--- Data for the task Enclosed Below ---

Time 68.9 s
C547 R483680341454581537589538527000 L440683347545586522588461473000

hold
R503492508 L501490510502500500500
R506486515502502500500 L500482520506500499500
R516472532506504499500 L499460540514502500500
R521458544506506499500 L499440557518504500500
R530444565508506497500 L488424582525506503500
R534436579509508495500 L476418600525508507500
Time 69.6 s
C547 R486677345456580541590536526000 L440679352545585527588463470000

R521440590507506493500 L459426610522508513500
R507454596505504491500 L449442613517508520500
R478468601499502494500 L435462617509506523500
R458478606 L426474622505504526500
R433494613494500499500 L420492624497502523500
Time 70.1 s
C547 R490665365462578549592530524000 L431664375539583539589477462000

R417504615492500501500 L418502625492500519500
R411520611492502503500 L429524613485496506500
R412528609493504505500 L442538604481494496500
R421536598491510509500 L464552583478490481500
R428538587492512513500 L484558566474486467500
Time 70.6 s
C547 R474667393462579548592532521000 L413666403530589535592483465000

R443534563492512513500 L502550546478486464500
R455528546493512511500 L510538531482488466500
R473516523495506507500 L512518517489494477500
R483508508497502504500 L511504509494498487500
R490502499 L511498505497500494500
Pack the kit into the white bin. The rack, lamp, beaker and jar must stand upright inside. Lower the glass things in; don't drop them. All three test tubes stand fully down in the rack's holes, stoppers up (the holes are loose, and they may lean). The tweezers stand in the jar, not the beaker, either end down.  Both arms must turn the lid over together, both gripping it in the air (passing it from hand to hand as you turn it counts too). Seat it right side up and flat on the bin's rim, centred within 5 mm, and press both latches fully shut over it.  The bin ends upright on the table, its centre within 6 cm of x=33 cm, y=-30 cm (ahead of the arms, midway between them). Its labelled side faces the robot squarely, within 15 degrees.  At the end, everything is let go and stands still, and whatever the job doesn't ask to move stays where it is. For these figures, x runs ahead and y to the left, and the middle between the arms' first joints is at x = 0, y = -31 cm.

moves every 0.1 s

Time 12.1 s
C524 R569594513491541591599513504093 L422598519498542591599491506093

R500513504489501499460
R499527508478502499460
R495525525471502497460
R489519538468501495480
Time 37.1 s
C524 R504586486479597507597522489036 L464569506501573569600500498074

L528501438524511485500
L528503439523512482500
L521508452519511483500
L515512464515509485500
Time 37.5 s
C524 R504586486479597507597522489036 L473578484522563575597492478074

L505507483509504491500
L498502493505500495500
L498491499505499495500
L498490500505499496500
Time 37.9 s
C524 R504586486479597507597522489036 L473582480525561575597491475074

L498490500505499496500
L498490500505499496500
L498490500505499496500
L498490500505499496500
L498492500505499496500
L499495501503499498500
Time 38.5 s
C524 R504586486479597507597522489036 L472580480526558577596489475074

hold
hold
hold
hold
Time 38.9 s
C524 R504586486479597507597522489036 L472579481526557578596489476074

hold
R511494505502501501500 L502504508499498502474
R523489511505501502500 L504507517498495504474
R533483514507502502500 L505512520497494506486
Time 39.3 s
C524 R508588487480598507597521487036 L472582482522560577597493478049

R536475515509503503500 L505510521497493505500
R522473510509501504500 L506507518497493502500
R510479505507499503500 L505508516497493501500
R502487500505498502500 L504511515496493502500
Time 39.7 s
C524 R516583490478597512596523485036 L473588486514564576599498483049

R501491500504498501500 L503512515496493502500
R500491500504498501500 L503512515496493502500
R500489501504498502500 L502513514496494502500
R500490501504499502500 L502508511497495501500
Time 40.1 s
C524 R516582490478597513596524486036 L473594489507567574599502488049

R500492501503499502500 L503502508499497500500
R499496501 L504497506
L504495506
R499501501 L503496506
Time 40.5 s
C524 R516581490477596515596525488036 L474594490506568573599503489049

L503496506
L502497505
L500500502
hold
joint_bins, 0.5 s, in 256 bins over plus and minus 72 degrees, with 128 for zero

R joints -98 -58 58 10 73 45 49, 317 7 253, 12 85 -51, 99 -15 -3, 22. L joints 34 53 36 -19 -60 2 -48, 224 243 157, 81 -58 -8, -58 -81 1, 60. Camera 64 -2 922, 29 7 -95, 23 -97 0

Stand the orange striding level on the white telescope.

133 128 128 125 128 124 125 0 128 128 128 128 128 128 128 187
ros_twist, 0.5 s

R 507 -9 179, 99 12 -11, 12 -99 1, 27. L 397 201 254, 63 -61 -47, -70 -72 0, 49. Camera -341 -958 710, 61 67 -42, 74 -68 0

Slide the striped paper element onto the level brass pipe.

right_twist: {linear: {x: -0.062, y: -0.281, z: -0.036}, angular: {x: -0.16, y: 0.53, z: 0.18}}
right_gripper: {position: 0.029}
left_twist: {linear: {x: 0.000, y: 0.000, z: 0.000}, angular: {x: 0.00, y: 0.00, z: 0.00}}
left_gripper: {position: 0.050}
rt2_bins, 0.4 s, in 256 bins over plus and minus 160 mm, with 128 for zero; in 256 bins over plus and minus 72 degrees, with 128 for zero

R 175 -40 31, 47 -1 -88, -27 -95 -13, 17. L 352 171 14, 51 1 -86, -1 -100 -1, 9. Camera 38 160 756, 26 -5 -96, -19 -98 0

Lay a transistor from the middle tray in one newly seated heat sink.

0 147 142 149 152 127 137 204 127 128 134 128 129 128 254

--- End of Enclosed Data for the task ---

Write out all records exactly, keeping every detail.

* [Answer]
Time 68.9 s
C547 R483680341454581537589538527000 L440683347545586522588461473000

hold
R503492508 L501490510502500500500
R506486515502502500500 L500482520506500499500
R516472532506504499500 L499460540514502500500
R521458544506506499500 L499440557518504500500
R530444565508506497500 L488424582525506503500
R534436579509508495500 L476418600525508507500
Time 69.6 s
C547 R486677345456580541590536526000 L440679352545585527588463470000

R521440590507506493500 L459426610522508513500
R507454596505504491500 L449442613517508520500
R478468601499502494500 L435462617509506523500
R458478606 L426474622505504526500
R433494613494500499500 L420492624497502523500
Time 70.1 s
C547 R490665365462578549592530524000 L431664375539583539589477462000

R417504615492500501500 L418502625492500519500
R411520611492502503500 L429524613485496506500
R412528609493504505500 L442538604481494496500
R421536598491510509500 L464552583478490481500
R428538587492512513500 L484558566474486467500
Time 70.6 s
C547 R474667393462579548592532521000 L413666403530589535592483465000

R443534563492512513500 L502550546478486464500
R455528546493512511500 L510538531482488466500
R473516523495506507500 L512518517489494477500
R483508508497502504500 L511504509494498487500
R490502499 L511498505497500494500
Pack the kit into the white bin. The rack, lamp, beaker and jar must stand upright inside. Lower the glass things in; don't drop them. All three test tubes stand fully down in the rack's holes, stoppers up (the holes are loose, and they may lean). The tweezers stand in the jar, not the beaker, either end down.  Both arms must turn the lid over together, both gripping it in the air (passing it from hand to hand as you turn it counts too). Seat it right side up and flat on the bin's rim, centred within 5 mm, and press both latches fully shut over it.  The bin ends upright on the table, its centre within 6 cm of x=33 cm, y=-30 cm (ahead of the arms, midway between them). Its labelled side faces the robot squarely, within 15 degrees.  At the end, everything is let go and stands still, and whatever the job doesn't ask to move stays where it is. For these figures, x runs ahead and y to the left, and the middle between the arms' first joints is at x = 0, y = -31 cm.

moves every 0.1 s

Time 12.1 s
C524 R569594513491541591599513504093 L422598519498542591599491506093

R500513504489501499460
R499527508478502499460
R495525525471502497460
R489519538468501495480
Time 37.1 s
C524 R504586486479597507597522489036 L464569506501573569600500498074

L528501438524511485500
L528503439523512482500
L521508452519511483500
L515512464515509485500
Time 37.5 s
C524 R504586486479597507597522489036 L473578484522563575597492478074

L505507483509504491500
L498502493505500495500
L498491499505499495500
L498490500505499496500
Time 37.9 s
C524 R504586486479597507597522489036 L473582480525561575597491475074

L498490500505499496500
L498490500505499496500
L498490500505499496500
L498490500505499496500
L498492500505499496500
L499495501503499498500
Time 38.5 s
C524 R504586486479597507597522489036 L472580480526558577596489475074

hold
hold
hold
hold
Time 38.9 s
C524 R504586486479597507597522489036 L472579481526557578596489476074

hold
R511494505502501501500 L502504508499498502474
R523489511505501502500 L504507517498495504474
R533483514507502502500 L505512520497494506486
Time 39.3 s
C524 R508588487480598507597521487036 L472582482522560577597493478049

R536475515509503503500 L505510521497493505500
R522473510509501504500 L506507518497493502500
R510479505507499503500 L505508516497493501500
R502487500505498502500 L504511515496493502500
Time 39.7 s
C524 R516583490478597512596523485036 L473588486514564576599498483049

R501491500504498501500 L503512515496493502500
R500491500504498501500 L503512515496493502500
R500489501504498502500 L502513514496494502500
R500490501504499502500 L502508511497495501500
Time 40.1 s
C524 R516582490478597513596524486036 L473594489507567574599502488049

R500492501503499502500 L503502508499497500500
R499496501 L504497506
L504495506
R499501501 L503496506
Time 40.5 s
C524 R516581490477596515596525488036 L474594490506568573599503489049

L503496506
L502497505
L500500502
hold
joint_bins, 0.5 s, in 256 bins over plus and minus 72 degrees, with 128 for zero

R joints -98 -58 58 10 73 45 49, 317 7 253, 12 85 -51, 99 -15 -3, 22. L joints 34 53 36 -19 -60 2 -48, 224 243 157, 81 -58 -8, -58 -81 1, 60. Camera 64 -2 922, 29 7 -95, 23 -97 0

Stand the orange striding level on the white telescope.

133 128 128 125 128 124 125 0 128 128 128 128 128 128 128 187
ros_twist, 0.5 s

R 507 -9 179, 99 12 -11, 12 -99 1, 27. L 397 201 254, 63 -61 -47, -70 -72 0, 49. Camera -341 -958 710, 61 67 -42, 74 -68 0

Slide the striped paper element onto the level brass pipe.

right_twist: {linear: {x: -0.062, y: -0.281, z: -0.036}, angular: {x: -0.16, y: 0.53, z: 0.18}}
right_gripper: {position: 0.029}
left_twist: {linear: {x: 0.000, y: 0.000, z: 0.000}, angular: {x: 0.00, y: 0.00, z: 0.00}}
left_gripper: {position: 0.050}
rt2_bins, 0.4 s, in 256 bins over plus and minus 160 mm, with 128 for zero; in 256 bins over plus and minus 72 degrees, with 128 for zero

R 175 -40 31, 47 -1 -88, -27 -95 -13, 17. L 352 171 14, 51 1 -86, -1 -100 -1, 9. Camera 38 160 756, 26 -5 -96, -19 -98 0

Lay a transistor from the middle tray in one newly seated heat sink.

0 147 142 149 152 127 137 204 127 128 134 128 129 128 254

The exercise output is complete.